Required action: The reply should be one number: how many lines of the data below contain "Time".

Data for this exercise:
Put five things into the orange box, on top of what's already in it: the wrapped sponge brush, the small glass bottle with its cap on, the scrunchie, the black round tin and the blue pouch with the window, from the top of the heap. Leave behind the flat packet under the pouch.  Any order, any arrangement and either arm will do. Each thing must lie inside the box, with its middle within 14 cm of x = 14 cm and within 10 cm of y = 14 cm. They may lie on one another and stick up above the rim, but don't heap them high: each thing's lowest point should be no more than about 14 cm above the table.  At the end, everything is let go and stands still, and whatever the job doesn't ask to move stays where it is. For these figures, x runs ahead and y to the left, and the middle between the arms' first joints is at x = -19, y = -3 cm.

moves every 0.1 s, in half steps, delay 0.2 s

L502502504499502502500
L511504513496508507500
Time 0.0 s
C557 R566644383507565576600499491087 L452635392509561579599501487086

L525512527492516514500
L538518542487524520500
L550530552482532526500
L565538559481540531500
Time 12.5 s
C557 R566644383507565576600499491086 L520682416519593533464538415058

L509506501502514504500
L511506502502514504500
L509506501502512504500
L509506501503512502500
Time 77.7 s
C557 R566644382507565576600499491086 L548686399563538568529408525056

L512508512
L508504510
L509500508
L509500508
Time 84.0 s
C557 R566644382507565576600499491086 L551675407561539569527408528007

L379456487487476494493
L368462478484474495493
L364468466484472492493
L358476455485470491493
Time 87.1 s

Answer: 5